Blurred vision, diplopia, visual field cuts

Can be caused by anemia, extreme leukocytosis, polycythemia may cause visual abnormalities. Thrombocytopenia may cause intraoccular hemorrhage with visual abnromalities. Excessive clotting may cause thromboses in the circulation to the brain that cause visual field cuts

Smooth tongue

Tongue surface is smooth and shiny, mucosa is thin and red from decreased papillae. This can be due to pernicious anemia or iron-deficiency anemia.

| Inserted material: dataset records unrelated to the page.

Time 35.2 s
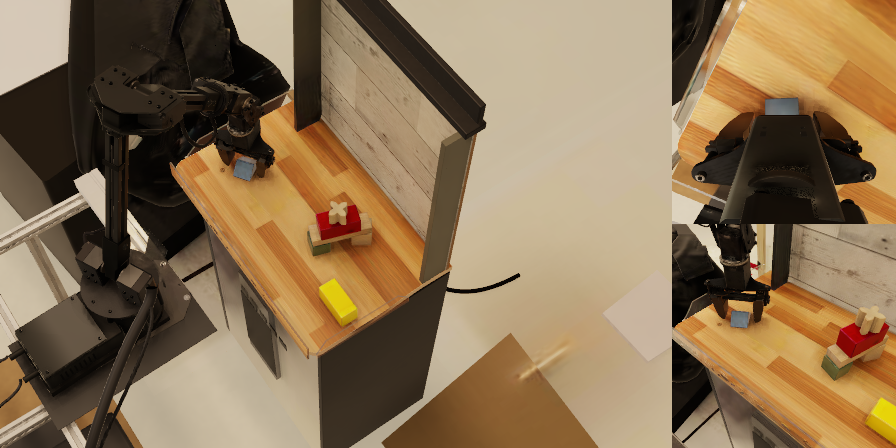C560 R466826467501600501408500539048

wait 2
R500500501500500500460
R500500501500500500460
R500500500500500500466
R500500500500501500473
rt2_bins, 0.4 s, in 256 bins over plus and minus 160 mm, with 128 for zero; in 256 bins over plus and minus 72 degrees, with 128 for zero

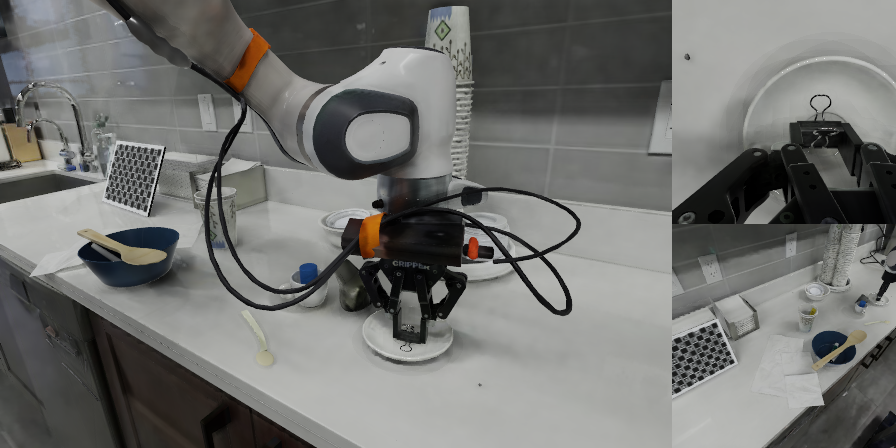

Bone pain in pelvis, ribs, spine, or sternum

Can be due to multiple myeloma related to enlarged tumors that stretch periosteum, bone invasion by leukemia cells. Bone demineralization resulting from various malignancies. Sickle cell disease.

Joint swelling

this can occur due to hemophilia and sickle cell anemia as bleeding occurs into the joint causing inflammation.

Lymphadenopathy

Enlarged lymph nodes that may be tender to the touch. This can be due to infection, foreign infiltration. systemic disease such as leukemia, lymphoma, Hodgkin's lymphoma, and metastatic cancer.

Tachycardia

compensatory mechanism in anemia to increase cardiac output.

palpitations

feeling the heartbeat, flutter, or pound in the chest. This can be due to anemia, fluid volume overload, hypotension with impending syncope, hypertension, or dysrhythmias.

orthostasis

This is when heart rate goes up about 20 beat per minute or when blood pressure goes down 20 from baseline when moving from a lying position to either sitting or standing. This is a common manifestation in anemia, especially if also accompanied by low blood volume.

Hypotension

Hypotension is a systolic blood pressure below 90 or a drop of 40 from baseline. This may indicate an infectious process, blood loss, or compromised cardiovascular compensatory mechanism.

Hypertension

Hypertension is a blood pressure greater than 140/90. This usually occurs as a compensatory mechanism for anemia.

Sternal tenderness

Leukemia resulting from increased bone marrow cellularity can cause an increase in pressure and bone erosion.

Low oxygen saturation

This can be decreased due to severe cases of anemia

Hepatomegaly

Leukemia, cirrhosis, or fibrosis secondary to iron overload from sickle cell disease or thalassmeia can cause this.

Splenomegaly

Can be caused due to anemia, thrombocytopenia, leukemia, lymphomas, leukopenia, mononucleoisis, malaria, cirrohosis, trauma, portal hypertension.

Distended abdomen

Lymphoma may manifest as abdominal adenopathy, masses or bowel obstruction.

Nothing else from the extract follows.